Annie Ernaux : Écrire la vie

mardi 25 octobre 2011, par Philippe Lejeune

Gallimard, Quarto, 2011

Écrire la vie, et non sa vie : le titre choisi pour le regroupement en « Quarto » des principales œuvres d’Annie Ernaux souligne la dimension anthropologique de son œuvre autobiographique. L’ordre du volume prend aussi des libertés avec l’ordre de publication pour recomposer plus ou moins les étapes d’une vie humaine. Certains textes ont été laissés de côté (Ce qu’ils disent ou rien, La Vie extérieure, L’Usage de la photo), en revanche une douzaine de textes brefs, parus en revue, viennent harmoniser et éclairer le parcours, croquis, nouvelles, hommages (Pavese, Bourdieu). On a plaisir à circuler dans cette recomposition, sans doute provisoire, d’une œuvre si vivante.

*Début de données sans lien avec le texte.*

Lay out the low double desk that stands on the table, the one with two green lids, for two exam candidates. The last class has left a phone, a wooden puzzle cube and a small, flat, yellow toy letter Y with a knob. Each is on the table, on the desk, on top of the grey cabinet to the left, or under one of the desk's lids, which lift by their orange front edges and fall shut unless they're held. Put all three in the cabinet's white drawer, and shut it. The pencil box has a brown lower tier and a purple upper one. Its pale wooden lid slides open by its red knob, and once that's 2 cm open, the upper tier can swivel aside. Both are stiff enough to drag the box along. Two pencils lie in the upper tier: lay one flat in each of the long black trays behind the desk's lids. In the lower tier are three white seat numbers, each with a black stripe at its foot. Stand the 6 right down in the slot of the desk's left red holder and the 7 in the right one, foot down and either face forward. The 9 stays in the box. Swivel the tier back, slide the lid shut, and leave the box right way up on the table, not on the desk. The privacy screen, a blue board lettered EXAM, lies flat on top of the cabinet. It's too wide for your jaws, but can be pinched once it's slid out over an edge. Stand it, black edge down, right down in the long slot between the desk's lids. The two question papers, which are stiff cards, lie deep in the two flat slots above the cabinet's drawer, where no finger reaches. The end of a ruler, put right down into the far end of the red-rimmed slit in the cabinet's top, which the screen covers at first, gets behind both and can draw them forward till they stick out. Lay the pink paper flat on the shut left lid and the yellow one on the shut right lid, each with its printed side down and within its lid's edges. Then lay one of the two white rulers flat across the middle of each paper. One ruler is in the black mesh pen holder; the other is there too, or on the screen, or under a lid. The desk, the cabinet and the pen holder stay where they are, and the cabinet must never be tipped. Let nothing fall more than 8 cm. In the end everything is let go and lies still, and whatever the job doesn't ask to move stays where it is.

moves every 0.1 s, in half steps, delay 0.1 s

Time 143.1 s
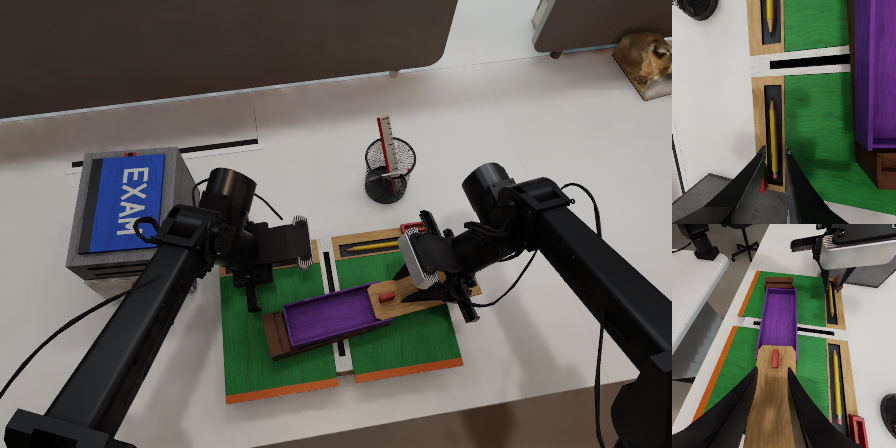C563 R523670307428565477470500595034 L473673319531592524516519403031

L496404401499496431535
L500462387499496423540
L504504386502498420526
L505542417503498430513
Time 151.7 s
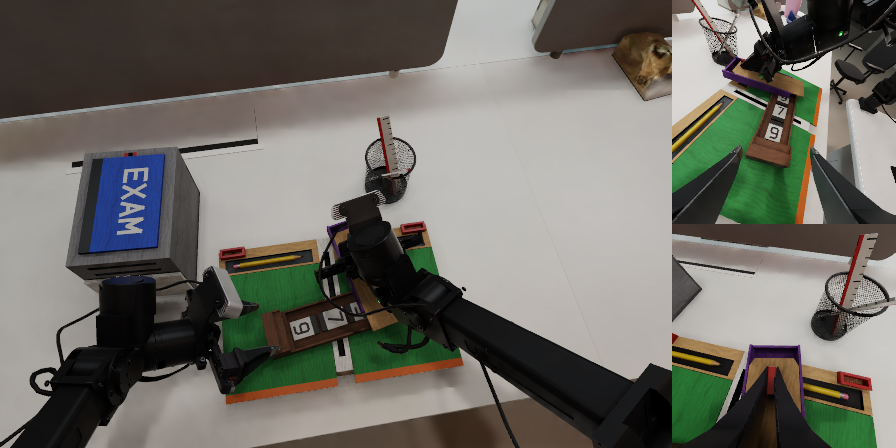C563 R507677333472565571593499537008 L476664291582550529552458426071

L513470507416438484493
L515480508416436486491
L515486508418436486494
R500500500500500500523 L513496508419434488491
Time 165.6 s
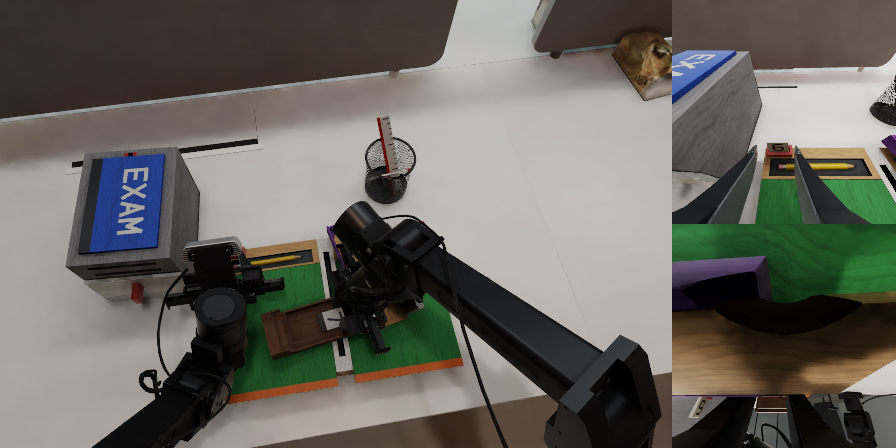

Un « Quarto », c’est le contraire d’une Pléiade : populaire (par son prix, 25 €), souple sous la main, agréable à l’œil (typographie aérée), libre de tout discours critique : personne ne s’interpose entre Annie Ernaux et nous. Au contraire une introduction qu’elle a composée nous met en contact avec l’auteur sans la réduire au côté documentaire d’une biographie, dans le jeu vivant d’un album photographique feuilleté à la lumière d’une relecture de son journal inédit. Les cent premières pages construisent une sorte de « pendant » autobiographique aux Années. Rien d’une « illustration » : les photos dessinent certes l’itinéraire d’une vie, insistant sur les origines et les années de formation, mais elles sont mises en résonance avec des passages du journal inédit qui n’en sont pas le commentaire. Ces citations ouvrent peut-être les chemins d’œuvres à venir, et font fi du temps. Quand, avec l’accompagnement subliminaire du cahier photo, on enchaîne leur lecture, on se trouve pris dans le mouvement d’un texte aussi vertigineux que Le Temps immobile de Claude Mauriac. N’en donne-t-elle pas elle-même le programme dans ce passage daté d’août 1988 ? « Ce journal que j’écris depuis 1957, conservé depuis 1963 (cette douleur d’avoir constaté que ma mère avait brûlé 6 ans de journal, 57-63, les années clé), me donne l’impression d’une faible durée, au fond je pourrais placer – j’imagine à tort ? – un passage de 78 dans 67, un de 65 en 88, y aurait-il une grande différence, une distorsion ? Rien ne rend autant la permanence du moi que le journal, il ne fait pas histoire ».